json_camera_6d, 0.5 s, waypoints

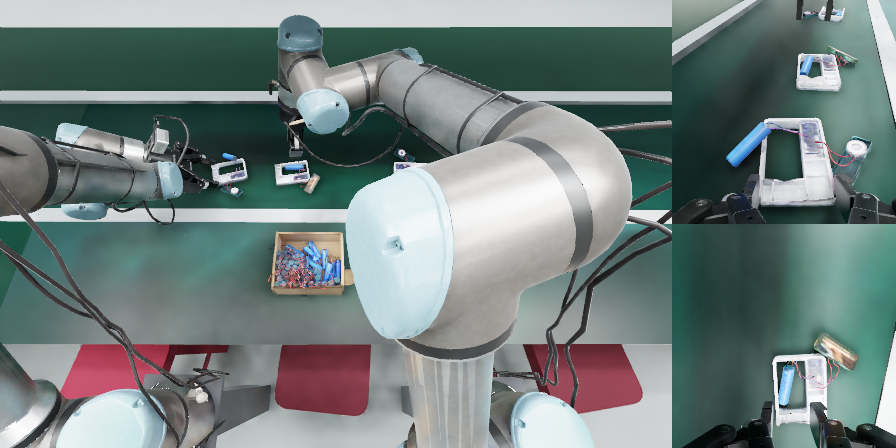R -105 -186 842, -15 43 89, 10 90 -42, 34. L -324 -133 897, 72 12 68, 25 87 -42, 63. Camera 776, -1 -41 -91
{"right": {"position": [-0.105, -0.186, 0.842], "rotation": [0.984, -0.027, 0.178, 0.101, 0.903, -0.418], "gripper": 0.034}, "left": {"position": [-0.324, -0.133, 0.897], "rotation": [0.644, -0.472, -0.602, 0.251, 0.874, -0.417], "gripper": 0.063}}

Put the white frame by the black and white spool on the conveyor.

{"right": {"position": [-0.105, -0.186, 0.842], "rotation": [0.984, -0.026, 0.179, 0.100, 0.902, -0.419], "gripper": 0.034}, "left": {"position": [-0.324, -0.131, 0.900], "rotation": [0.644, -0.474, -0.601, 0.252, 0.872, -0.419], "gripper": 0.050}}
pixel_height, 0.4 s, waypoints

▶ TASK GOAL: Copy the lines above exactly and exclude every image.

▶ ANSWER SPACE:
json_camera_6d, 0.5 s, waypoints

R -105 -186 842, -15 43 89, 10 90 -42, 34. L -324 -133 897, 72 12 68, 25 87 -42, 63. Camera 776, -1 -41 -91
{"right": {"position": [-0.105, -0.186, 0.842], "rotation": [0.984, -0.027, 0.178, 0.101, 0.903, -0.418], "gripper": 0.034}, "left": {"position": [-0.324, -0.133, 0.897], "rotation": [0.644, -0.472, -0.602, 0.251, 0.874, -0.417], "gripper": 0.063}}

Put the white frame by the black and white spool on the conveyor.

{"right": {"position": [-0.105, -0.186, 0.842], "rotation": [0.984, -0.026, 0.179, 0.100, 0.902, -0.419], "gripper": 0.034}, "left": {"position": [-0.324, -0.131, 0.900], "rotation": [0.644, -0.474, -0.601, 0.252, 0.872, -0.419], "gripper": 0.050}}
pixel_height, 0.4 s, waypoints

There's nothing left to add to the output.